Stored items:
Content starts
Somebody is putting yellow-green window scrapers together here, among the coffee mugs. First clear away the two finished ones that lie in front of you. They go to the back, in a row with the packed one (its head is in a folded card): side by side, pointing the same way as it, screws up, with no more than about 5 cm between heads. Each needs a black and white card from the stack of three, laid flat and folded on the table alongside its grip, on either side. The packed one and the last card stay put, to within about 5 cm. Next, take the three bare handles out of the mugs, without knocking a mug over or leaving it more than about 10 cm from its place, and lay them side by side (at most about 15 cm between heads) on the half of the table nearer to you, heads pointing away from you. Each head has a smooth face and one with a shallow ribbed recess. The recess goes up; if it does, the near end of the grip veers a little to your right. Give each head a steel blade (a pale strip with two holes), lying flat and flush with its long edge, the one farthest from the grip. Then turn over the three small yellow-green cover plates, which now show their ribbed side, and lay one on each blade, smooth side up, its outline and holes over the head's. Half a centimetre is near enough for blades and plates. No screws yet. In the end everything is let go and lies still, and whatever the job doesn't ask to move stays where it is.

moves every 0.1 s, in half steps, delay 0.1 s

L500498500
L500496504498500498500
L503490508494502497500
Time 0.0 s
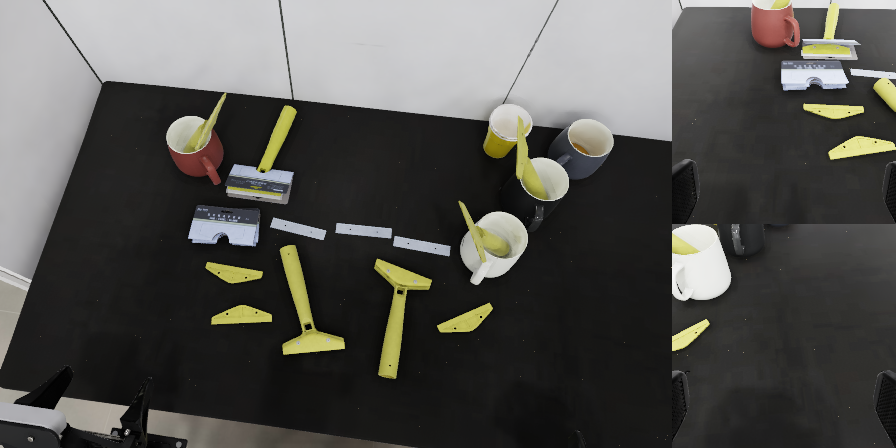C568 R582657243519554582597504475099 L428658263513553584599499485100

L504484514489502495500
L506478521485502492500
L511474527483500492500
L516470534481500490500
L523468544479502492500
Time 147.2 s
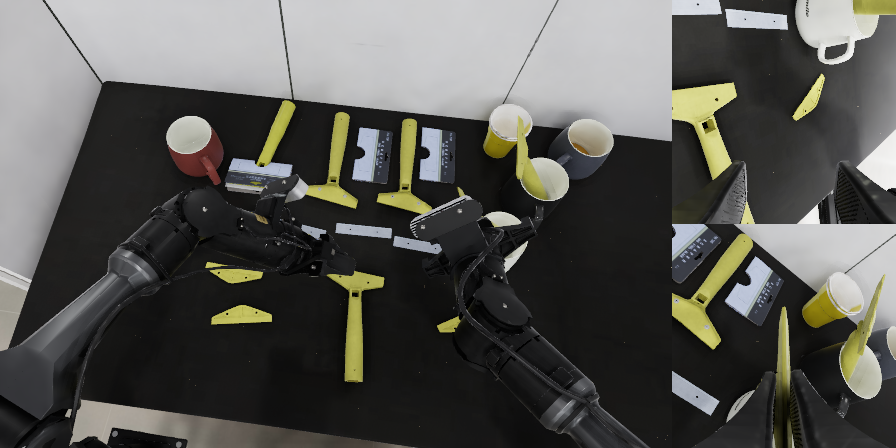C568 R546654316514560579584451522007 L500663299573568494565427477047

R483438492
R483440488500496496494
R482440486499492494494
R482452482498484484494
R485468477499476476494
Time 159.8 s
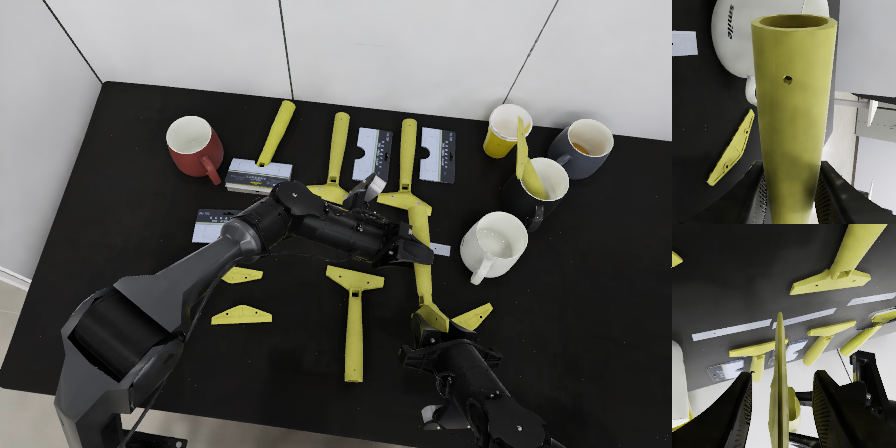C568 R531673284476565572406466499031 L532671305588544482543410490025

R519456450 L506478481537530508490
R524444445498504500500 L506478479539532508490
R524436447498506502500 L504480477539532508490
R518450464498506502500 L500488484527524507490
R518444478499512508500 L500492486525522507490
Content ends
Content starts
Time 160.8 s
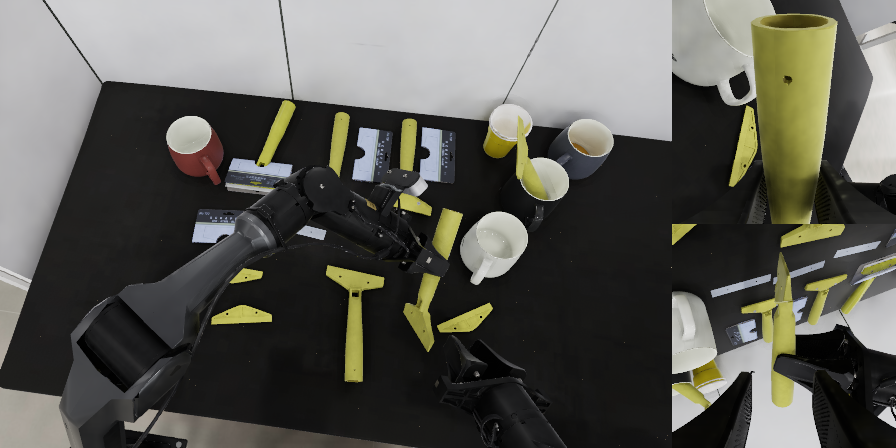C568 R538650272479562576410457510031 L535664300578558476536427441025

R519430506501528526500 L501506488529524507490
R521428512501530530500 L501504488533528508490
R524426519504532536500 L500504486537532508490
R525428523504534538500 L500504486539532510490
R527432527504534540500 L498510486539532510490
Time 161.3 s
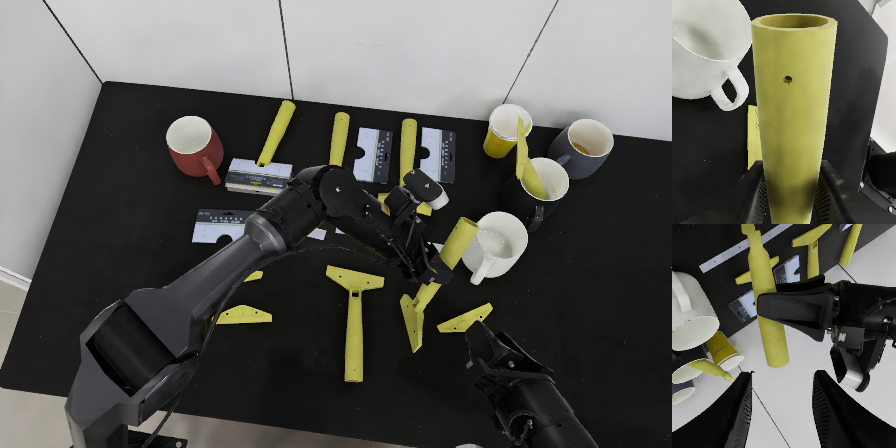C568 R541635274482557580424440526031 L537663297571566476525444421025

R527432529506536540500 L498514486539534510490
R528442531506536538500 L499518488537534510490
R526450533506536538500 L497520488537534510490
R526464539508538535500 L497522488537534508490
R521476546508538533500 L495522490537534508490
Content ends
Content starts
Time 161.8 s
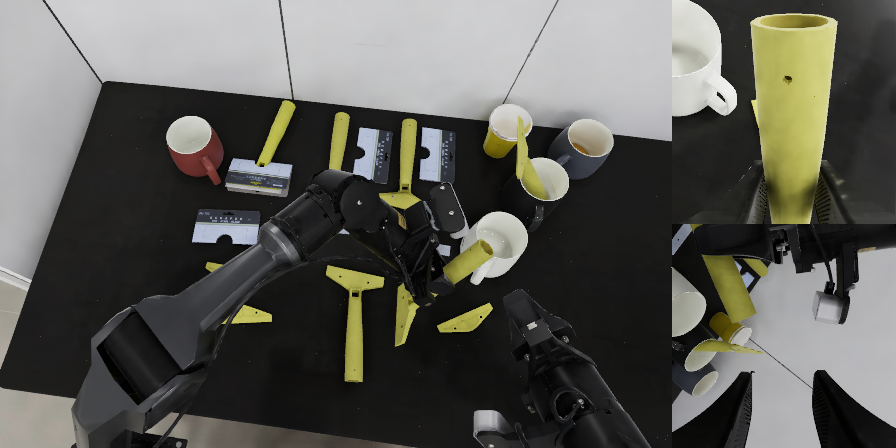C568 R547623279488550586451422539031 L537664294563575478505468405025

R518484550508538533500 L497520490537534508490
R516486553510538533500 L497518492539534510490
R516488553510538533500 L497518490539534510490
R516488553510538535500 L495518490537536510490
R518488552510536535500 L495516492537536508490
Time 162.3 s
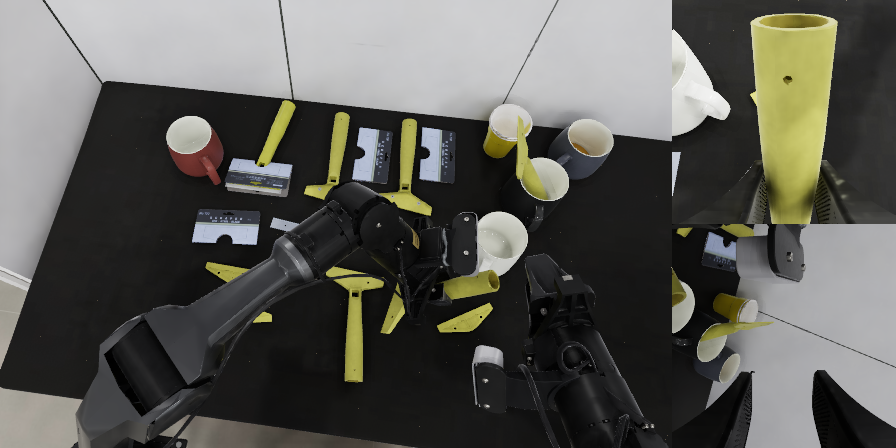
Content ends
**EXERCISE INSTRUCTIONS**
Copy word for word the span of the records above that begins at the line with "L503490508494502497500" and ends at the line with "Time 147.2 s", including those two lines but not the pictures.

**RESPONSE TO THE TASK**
L503490508494502497500
Time 0.0 s
C568 R582657243519554582597504475099 L428658263513553584599499485100

L504484514489502495500
L506478521485502492500
L511474527483500492500
L516470534481500490500
L523468544479502492500
Time 147.2 s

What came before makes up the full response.